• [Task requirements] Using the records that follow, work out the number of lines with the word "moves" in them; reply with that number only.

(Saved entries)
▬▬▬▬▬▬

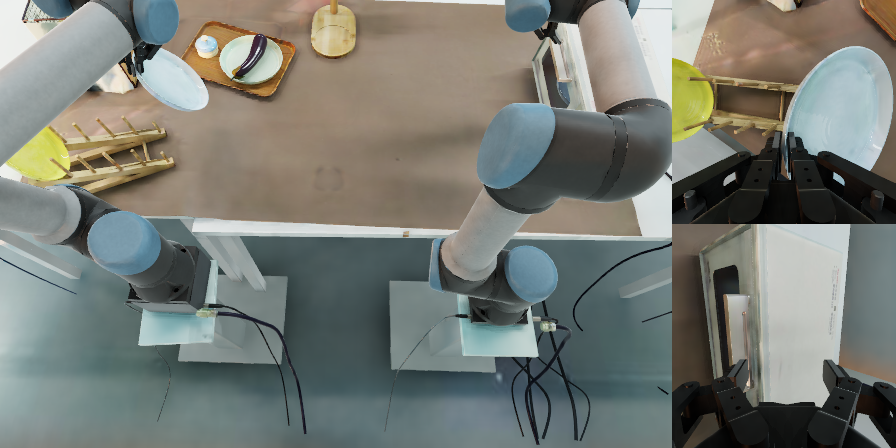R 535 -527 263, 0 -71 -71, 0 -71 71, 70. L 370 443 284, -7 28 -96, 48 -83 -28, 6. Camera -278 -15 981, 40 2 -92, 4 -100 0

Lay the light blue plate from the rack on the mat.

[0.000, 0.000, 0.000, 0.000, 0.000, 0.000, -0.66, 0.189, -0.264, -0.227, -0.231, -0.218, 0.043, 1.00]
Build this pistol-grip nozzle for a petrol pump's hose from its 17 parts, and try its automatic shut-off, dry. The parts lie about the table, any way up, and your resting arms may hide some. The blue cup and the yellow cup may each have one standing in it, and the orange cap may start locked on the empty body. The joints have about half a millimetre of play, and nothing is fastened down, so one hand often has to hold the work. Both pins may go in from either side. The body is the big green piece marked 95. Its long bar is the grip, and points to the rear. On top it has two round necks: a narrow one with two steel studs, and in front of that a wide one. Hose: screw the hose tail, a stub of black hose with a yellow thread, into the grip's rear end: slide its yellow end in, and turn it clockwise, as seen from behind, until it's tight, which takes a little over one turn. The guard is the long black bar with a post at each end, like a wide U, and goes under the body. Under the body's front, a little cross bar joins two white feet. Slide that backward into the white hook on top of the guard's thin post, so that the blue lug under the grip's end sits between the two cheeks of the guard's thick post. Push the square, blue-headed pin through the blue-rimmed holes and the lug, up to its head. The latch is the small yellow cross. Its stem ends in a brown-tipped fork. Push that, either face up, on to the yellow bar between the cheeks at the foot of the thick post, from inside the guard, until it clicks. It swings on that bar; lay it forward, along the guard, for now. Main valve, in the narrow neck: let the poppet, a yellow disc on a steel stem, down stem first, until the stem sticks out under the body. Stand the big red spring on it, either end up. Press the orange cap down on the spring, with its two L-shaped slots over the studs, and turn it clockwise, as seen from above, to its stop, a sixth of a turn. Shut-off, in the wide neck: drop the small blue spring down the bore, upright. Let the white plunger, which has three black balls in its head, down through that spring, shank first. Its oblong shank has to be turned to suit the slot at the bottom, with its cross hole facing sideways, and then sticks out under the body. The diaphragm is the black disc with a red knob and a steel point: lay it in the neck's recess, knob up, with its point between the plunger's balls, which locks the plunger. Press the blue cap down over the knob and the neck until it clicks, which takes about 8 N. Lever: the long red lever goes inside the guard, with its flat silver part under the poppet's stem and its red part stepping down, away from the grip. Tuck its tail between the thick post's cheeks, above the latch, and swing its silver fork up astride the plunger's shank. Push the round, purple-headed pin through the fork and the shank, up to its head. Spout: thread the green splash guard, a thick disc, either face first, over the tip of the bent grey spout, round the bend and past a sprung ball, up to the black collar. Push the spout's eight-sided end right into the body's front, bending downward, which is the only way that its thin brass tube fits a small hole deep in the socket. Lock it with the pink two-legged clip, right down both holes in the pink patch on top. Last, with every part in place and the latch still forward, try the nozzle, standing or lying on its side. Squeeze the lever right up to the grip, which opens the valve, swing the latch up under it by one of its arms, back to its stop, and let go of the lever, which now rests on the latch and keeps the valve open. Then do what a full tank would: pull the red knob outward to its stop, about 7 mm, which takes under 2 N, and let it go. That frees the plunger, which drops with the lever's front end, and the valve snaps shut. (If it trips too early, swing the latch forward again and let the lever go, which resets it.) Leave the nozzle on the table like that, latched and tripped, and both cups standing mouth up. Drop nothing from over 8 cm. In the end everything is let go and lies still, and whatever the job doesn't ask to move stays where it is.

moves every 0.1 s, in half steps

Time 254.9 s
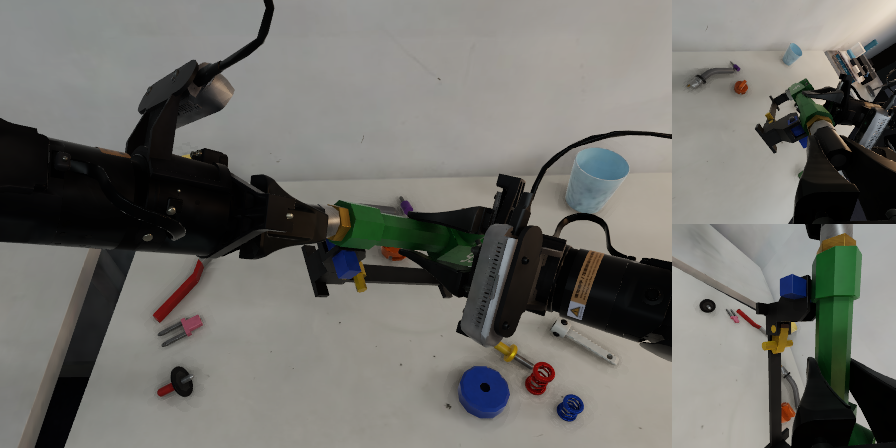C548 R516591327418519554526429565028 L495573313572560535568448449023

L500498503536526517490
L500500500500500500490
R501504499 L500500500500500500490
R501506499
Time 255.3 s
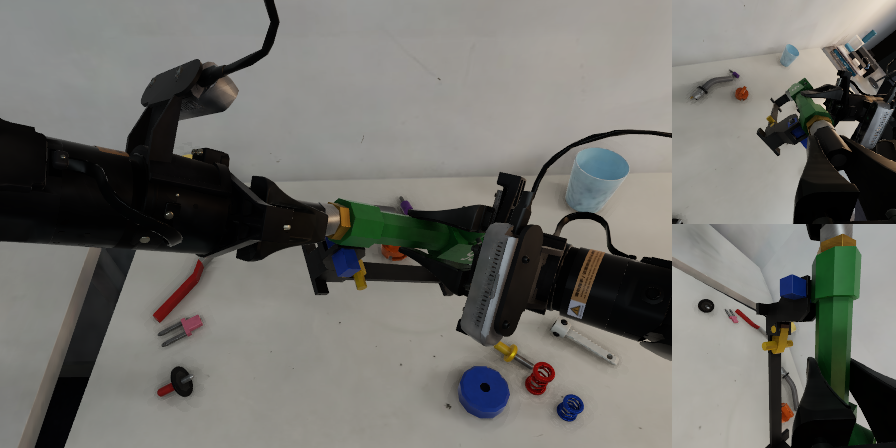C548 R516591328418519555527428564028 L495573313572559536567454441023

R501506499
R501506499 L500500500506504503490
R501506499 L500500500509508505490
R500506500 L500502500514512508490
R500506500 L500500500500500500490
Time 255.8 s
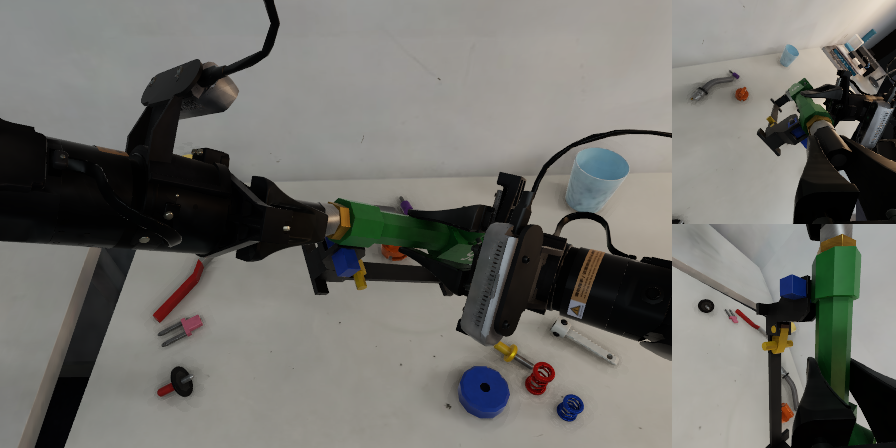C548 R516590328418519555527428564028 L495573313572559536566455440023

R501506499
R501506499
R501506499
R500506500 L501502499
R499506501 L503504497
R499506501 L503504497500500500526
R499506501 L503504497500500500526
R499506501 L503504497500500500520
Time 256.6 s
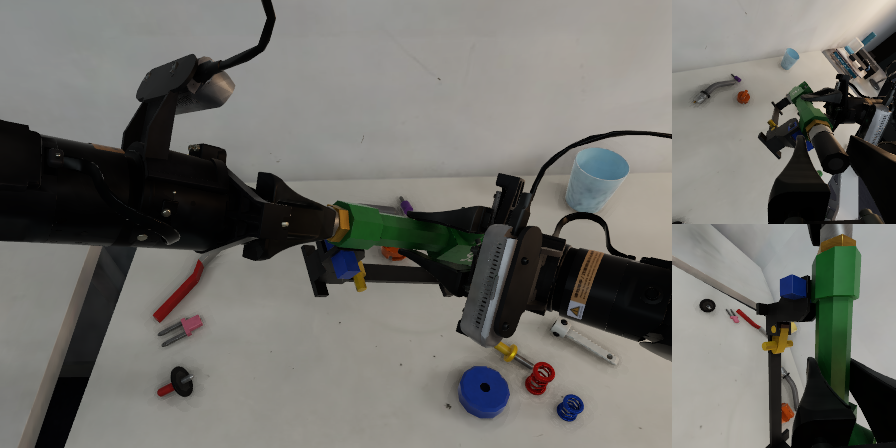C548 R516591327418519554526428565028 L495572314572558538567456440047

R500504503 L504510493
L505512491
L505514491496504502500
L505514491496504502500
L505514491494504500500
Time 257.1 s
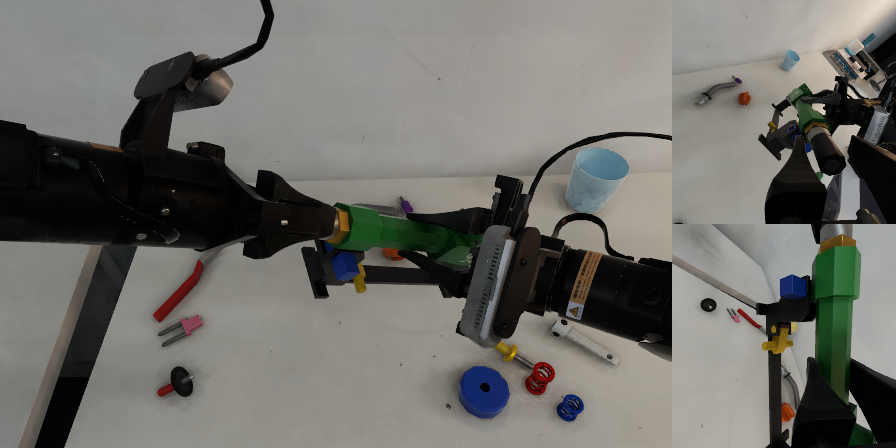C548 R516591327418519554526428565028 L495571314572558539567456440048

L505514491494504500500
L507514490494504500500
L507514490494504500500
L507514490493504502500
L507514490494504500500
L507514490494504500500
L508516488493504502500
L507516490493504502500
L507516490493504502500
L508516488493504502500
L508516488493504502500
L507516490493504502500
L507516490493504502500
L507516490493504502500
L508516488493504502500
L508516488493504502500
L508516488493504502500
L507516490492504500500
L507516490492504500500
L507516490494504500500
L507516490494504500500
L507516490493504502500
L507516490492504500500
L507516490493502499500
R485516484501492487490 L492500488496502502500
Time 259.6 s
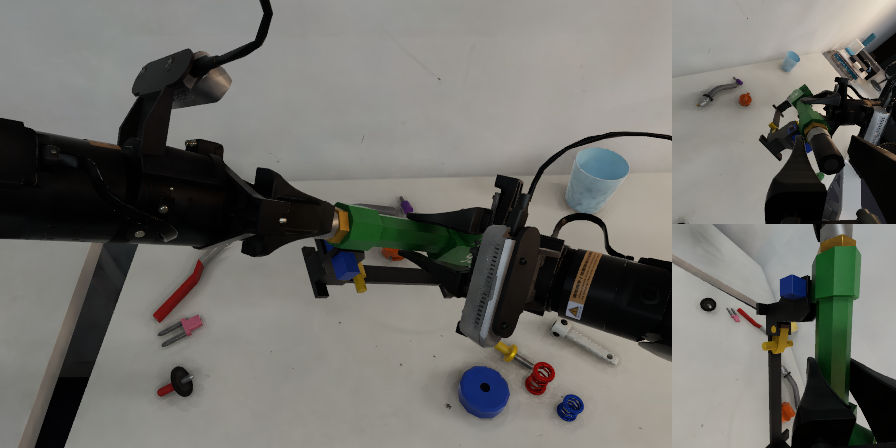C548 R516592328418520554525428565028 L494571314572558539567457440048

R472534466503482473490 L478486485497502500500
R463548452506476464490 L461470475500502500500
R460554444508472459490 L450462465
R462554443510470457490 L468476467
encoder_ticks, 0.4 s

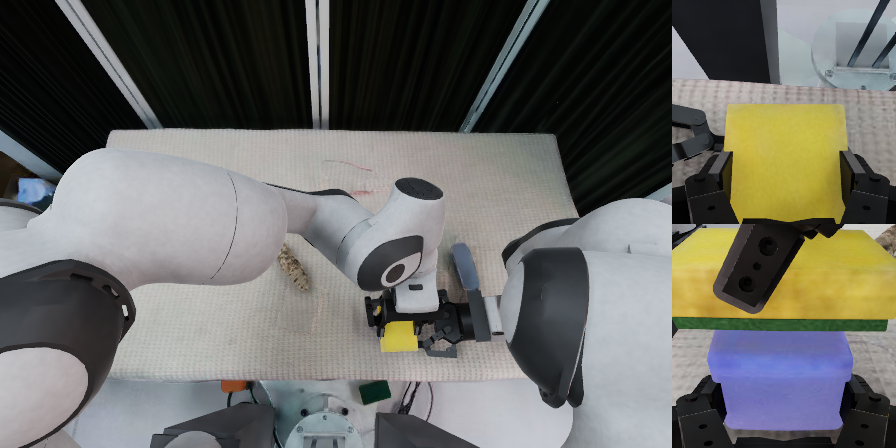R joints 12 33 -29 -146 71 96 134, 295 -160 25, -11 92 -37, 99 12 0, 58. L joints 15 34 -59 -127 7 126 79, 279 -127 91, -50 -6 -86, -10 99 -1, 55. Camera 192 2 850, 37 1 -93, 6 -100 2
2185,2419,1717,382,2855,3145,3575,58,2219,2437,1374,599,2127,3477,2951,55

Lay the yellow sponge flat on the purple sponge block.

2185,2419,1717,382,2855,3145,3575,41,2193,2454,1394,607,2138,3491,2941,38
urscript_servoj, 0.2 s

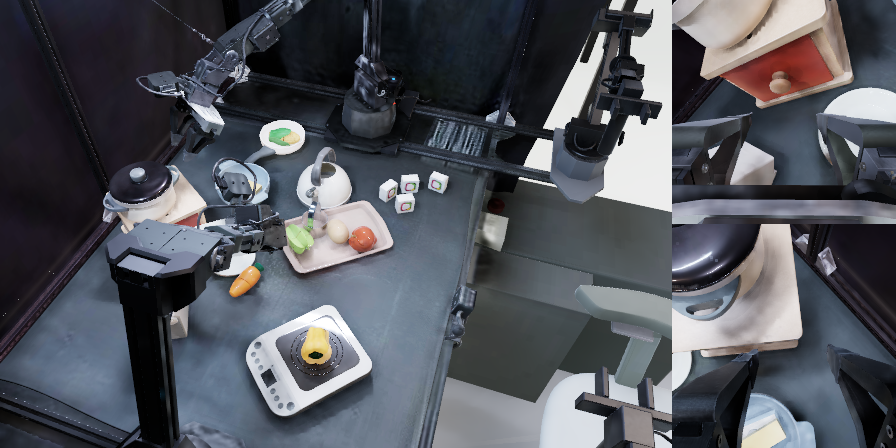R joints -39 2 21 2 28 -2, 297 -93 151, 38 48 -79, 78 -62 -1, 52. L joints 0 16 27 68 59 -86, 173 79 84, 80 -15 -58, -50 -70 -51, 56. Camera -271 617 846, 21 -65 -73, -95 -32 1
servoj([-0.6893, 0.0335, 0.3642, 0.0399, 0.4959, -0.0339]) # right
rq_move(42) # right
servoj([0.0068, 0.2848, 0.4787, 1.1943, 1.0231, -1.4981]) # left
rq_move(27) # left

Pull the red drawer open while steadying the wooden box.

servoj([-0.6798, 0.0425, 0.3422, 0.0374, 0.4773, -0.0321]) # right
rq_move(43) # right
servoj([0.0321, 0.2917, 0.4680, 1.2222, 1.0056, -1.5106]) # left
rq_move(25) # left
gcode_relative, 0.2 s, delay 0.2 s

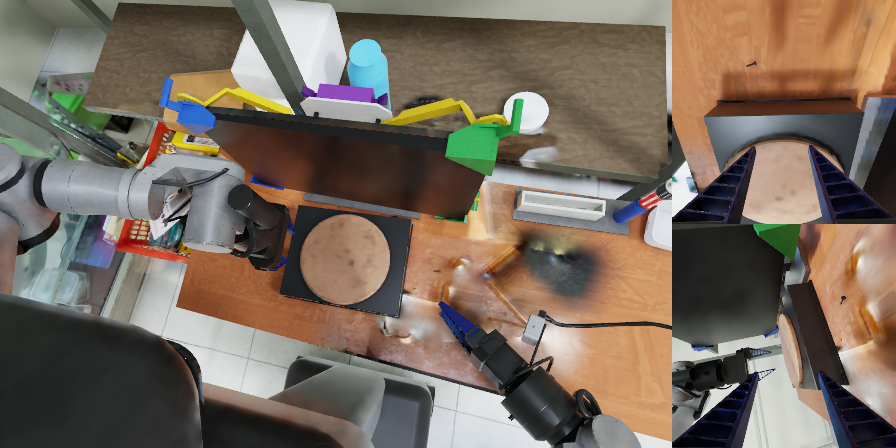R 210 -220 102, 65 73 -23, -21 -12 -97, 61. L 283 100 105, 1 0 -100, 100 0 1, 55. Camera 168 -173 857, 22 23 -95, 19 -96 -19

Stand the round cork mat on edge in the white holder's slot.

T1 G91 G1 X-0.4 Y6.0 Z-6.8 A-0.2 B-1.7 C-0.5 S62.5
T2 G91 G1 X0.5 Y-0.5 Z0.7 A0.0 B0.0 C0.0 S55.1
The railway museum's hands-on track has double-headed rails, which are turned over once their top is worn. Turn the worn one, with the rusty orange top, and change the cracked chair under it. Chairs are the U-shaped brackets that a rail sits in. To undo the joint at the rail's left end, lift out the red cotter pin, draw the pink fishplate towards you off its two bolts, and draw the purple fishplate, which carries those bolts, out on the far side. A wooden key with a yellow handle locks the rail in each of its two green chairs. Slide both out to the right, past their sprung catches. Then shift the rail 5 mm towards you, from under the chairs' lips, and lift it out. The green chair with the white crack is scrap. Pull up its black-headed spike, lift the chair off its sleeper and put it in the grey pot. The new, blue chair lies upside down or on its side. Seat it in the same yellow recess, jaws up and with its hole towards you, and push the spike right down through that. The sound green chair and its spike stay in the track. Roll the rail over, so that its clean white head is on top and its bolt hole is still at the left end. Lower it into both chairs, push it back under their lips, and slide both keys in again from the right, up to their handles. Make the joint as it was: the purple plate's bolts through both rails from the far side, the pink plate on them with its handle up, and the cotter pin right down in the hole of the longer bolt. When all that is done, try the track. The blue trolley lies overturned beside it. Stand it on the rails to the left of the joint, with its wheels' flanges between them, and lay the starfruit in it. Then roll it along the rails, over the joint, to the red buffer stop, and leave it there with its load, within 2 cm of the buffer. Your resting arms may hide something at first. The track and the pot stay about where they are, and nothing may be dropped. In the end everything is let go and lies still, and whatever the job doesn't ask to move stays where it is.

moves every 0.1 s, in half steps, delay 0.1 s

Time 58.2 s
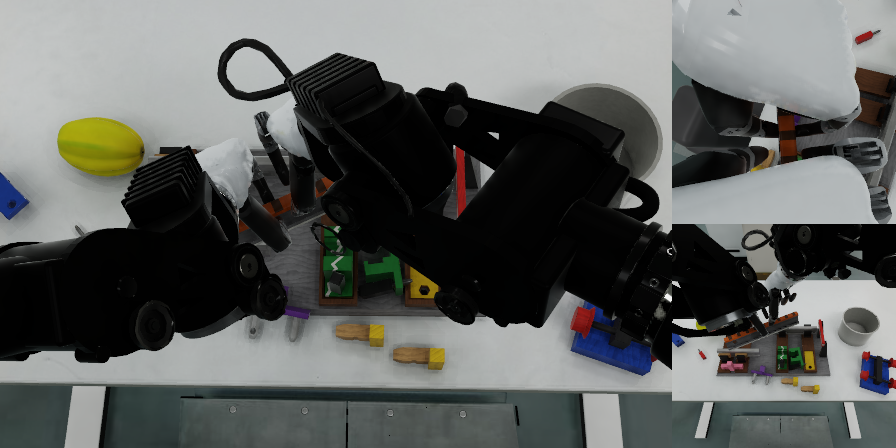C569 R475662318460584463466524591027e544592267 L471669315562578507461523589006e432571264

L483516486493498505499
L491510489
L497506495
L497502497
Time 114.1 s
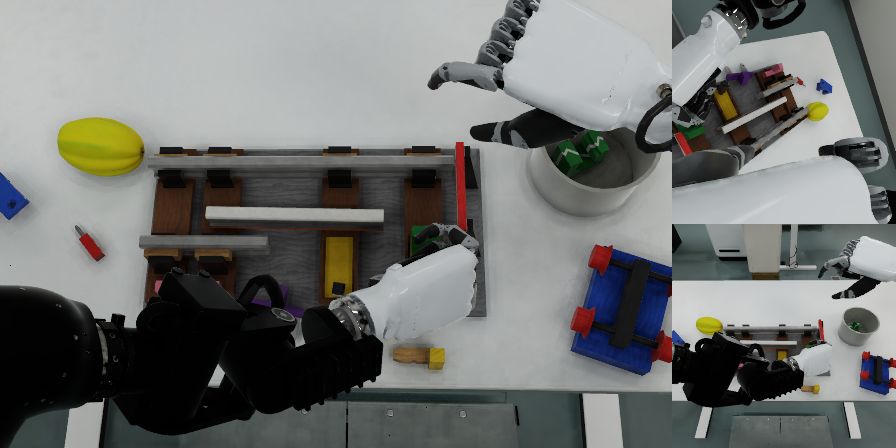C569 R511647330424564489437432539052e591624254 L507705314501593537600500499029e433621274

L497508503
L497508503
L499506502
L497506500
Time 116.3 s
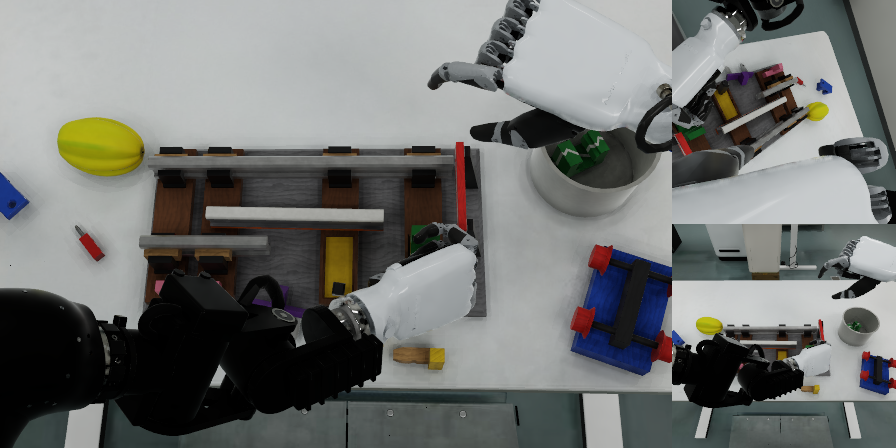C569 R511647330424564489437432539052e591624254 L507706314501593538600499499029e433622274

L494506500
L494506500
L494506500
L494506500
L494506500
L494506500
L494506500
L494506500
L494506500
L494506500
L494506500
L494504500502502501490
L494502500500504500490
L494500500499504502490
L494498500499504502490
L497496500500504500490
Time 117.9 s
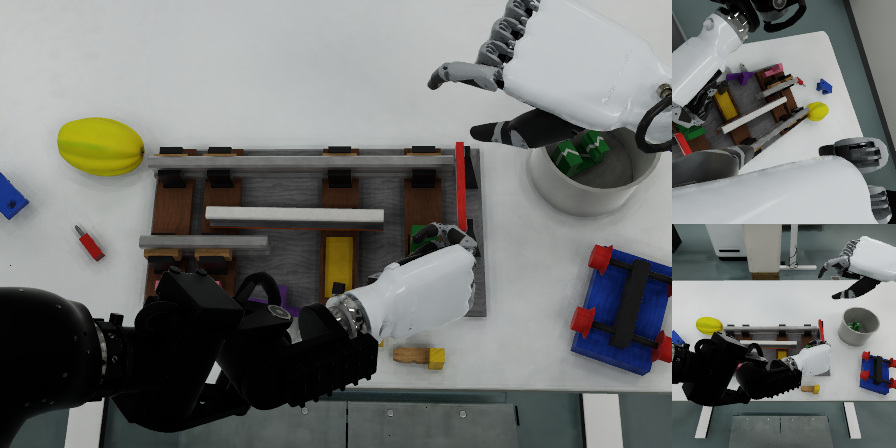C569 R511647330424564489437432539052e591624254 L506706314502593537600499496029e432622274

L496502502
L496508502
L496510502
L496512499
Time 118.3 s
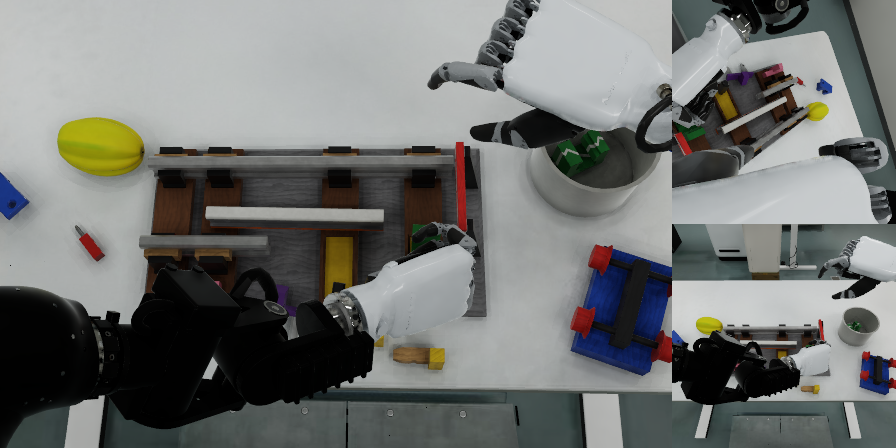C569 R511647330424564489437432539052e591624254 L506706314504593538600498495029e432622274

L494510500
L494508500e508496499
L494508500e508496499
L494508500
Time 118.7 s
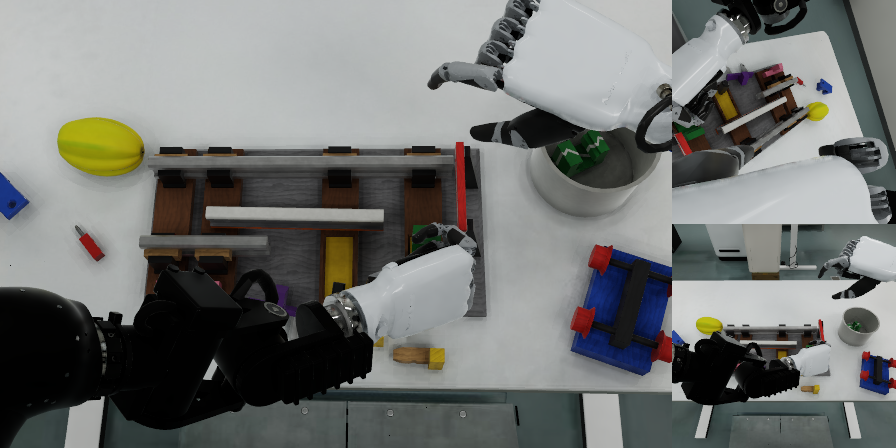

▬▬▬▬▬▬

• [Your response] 2